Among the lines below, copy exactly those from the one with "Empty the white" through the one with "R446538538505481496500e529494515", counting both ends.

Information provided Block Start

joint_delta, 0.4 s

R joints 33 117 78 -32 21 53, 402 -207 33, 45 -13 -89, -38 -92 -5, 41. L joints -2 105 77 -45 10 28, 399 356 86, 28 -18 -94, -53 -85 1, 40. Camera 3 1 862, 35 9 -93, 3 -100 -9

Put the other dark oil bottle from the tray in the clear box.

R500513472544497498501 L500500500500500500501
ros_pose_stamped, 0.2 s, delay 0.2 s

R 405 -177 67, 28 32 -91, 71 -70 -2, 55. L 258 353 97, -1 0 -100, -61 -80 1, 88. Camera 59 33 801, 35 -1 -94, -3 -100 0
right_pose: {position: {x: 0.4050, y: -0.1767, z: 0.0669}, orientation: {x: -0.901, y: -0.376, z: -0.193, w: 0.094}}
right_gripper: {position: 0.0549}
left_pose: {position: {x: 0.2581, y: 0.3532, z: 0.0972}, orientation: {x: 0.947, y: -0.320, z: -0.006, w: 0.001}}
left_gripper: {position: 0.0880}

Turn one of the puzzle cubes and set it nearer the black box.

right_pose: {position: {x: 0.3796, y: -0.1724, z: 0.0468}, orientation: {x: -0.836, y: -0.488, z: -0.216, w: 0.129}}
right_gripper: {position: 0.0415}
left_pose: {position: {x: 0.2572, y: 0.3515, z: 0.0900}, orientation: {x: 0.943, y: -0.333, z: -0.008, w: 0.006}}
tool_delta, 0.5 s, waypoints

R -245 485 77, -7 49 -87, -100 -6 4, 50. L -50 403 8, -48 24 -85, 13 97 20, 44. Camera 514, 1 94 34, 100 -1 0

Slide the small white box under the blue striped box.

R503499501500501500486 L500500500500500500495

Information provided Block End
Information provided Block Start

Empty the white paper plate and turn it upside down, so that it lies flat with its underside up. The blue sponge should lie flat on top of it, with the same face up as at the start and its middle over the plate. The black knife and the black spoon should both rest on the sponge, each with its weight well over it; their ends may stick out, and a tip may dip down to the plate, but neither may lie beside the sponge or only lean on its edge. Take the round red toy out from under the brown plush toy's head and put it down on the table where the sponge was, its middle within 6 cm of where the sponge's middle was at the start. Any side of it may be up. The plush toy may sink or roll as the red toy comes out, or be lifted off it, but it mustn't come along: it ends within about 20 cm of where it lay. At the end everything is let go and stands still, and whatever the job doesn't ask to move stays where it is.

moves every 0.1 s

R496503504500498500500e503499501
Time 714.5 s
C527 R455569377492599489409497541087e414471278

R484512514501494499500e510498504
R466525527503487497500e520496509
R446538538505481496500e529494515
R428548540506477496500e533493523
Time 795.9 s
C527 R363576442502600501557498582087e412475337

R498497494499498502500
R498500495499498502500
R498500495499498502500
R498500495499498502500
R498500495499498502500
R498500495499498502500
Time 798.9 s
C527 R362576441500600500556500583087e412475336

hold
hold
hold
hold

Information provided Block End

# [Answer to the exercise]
Empty the white paper plate and turn it upside down, so that it lies flat with its underside up. The blue sponge should lie flat on top of it, with the same face up as at the start and its middle over the plate. The black knife and the black spoon should both rest on the sponge, each with its weight well over it; their ends may stick out, and a tip may dip down to the plate, but neither may lie beside the sponge or only lean on its edge. Take the round red toy out from under the brown plush toy's head and put it down on the table where the sponge was, its middle within 6 cm of where the sponge's middle was at the start. Any side of it may be up. The plush toy may sink or roll as the red toy comes out, or be lifted off it, but it mustn't come along: it ends within about 20 cm of where it lay. At the end everything is let go and stands still, and whatever the job doesn't ask to move stays where it is.

moves every 0.1 s

R496503504500498500500e503499501
Time 714.5 s
C527 R455569377492599489409497541087e414471278

R484512514501494499500e510498504
R466525527503487497500e520496509
R446538538505481496500e529494515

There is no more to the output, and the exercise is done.